While this article helps lay the dynamics of socioeconomic inequalities in the institutionally heterogeneous and hierarchical postsecondary system in the United States bare, it does not specifically address the theoretical gatekeeping behaviors driving observed socioeconomic differences in institutional reach. This is an important area for future research since extant evidence suggests that such gatekeeping behaviors are practiced by institutions and/or students. For example, research notes the important role institutions and their agents play in selecting applicants and shaping stark socioeconomic inequalities in selective college and university attendance (e.g., Alon, 2009; Karabel, 2005; Stevens, 2007). But, research also notes the importance of student behaviors in shaping stark socioeconomic inequalities with important noted differences in coursework and college application (Gabay-Egozi et al., 2010; Radford 2013). The models presented in this article can obviously be used to evaluate such institutional and individual behaviors that drive observed socioeconomic differences and extend and refine the notion of “gatekeeping” behaviors. In distinguishing between institutional and individual student or parent behaviors, one can devise better policy interventions. To the extent that institutional behaviors are an important part of the socioeconomic inequality story, policies aimed at limiting such behaviors and practices will be useful. To the extent that student and parent behaviors are more important, policies should duly shift focus.
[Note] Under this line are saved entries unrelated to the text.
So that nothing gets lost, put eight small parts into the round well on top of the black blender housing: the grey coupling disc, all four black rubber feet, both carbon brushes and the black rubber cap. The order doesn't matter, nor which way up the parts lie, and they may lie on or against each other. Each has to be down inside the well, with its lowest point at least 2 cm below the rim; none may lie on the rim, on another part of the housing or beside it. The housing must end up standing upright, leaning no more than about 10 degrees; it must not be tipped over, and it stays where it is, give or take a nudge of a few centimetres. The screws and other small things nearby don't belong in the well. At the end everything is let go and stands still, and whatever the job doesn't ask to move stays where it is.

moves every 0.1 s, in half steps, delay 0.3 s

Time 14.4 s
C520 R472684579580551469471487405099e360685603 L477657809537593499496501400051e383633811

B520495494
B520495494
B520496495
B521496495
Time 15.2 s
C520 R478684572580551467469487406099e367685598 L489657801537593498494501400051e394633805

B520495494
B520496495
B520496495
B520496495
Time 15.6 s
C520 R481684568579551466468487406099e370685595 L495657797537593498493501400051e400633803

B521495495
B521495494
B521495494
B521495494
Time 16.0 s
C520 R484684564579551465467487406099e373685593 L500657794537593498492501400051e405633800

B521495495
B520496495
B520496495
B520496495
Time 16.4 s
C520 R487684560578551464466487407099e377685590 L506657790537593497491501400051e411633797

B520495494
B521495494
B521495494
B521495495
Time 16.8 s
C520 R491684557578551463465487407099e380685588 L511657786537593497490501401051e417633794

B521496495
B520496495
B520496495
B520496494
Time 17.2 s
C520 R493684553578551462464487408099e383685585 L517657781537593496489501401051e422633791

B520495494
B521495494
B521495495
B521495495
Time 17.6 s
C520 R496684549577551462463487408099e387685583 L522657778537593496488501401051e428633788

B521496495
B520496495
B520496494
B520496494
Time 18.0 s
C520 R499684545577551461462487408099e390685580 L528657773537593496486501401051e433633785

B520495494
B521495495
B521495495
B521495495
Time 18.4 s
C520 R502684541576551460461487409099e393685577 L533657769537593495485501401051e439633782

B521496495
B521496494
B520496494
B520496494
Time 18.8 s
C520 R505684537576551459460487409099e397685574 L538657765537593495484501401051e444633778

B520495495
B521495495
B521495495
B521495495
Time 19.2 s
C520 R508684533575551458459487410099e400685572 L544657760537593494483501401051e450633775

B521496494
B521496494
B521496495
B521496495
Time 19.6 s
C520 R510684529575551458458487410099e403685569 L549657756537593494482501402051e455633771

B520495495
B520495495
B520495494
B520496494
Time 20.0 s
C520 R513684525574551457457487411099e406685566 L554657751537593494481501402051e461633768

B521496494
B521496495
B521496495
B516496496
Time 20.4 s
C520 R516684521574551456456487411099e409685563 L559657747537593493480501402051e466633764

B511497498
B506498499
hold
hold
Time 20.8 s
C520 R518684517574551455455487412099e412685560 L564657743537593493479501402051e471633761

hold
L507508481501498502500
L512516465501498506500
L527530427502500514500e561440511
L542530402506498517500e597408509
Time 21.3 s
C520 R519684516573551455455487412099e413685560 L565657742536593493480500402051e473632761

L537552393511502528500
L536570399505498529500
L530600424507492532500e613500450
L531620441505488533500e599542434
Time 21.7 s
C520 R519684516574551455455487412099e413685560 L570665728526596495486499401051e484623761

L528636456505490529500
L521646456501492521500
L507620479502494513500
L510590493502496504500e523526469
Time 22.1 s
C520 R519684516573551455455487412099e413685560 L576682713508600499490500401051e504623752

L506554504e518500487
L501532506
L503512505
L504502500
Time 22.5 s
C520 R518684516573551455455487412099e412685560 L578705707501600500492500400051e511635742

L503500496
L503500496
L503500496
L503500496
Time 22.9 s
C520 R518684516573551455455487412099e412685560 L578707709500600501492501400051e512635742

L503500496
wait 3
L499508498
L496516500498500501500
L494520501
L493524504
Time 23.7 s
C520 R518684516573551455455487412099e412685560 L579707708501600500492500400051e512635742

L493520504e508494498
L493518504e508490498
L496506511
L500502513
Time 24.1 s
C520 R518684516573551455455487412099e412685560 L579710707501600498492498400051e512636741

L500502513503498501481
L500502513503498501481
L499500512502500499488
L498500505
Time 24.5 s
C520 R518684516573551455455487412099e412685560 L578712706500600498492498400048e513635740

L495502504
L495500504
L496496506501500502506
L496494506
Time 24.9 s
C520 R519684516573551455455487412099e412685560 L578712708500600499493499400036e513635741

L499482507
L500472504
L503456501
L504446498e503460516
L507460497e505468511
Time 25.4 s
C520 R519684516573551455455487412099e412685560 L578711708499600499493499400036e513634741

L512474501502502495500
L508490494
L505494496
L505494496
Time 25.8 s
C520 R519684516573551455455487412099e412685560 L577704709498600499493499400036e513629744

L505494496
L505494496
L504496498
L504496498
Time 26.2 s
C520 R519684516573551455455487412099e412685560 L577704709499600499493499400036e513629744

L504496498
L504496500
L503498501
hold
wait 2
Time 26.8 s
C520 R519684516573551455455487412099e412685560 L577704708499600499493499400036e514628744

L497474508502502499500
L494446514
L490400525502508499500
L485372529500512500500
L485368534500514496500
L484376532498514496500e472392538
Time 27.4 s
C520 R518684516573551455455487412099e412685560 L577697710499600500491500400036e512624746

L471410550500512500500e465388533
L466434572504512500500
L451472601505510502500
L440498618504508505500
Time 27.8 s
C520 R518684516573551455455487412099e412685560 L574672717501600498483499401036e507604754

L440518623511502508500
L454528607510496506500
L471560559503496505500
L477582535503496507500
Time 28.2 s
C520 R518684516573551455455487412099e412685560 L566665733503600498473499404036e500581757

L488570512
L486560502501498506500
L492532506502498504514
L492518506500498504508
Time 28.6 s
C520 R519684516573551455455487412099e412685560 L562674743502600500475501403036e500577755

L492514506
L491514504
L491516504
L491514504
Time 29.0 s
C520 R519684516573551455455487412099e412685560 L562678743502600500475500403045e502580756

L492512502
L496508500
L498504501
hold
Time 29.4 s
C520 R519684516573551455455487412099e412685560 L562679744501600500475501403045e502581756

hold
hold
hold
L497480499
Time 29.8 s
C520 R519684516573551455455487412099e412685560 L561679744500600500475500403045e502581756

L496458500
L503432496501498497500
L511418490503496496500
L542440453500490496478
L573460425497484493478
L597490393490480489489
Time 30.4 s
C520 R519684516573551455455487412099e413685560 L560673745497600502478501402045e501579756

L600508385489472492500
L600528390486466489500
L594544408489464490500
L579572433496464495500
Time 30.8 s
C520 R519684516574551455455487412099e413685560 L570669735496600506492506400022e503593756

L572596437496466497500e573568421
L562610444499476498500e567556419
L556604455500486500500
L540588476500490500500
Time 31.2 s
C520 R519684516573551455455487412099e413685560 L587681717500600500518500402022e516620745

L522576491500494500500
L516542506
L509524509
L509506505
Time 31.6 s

One could also extend the models presented here to include much earlier academic antecedents of students’ postsecondary careers such as middle school and high school grades and courses. This specification would provide an important link between Lucas’s (2001) work on secondary school course taking and tracking and this and earlier research on socioeconomic inequalities at college entry and across the postsecondary career. It would answer growing questions about the connections across the educational career, not only in the social stratification literature but in education policy circles and in the economic and psychology literatures as well (Cunha, Heckman, & Schennach, 2010; National Center for Public Policy and Higher Education, 2004).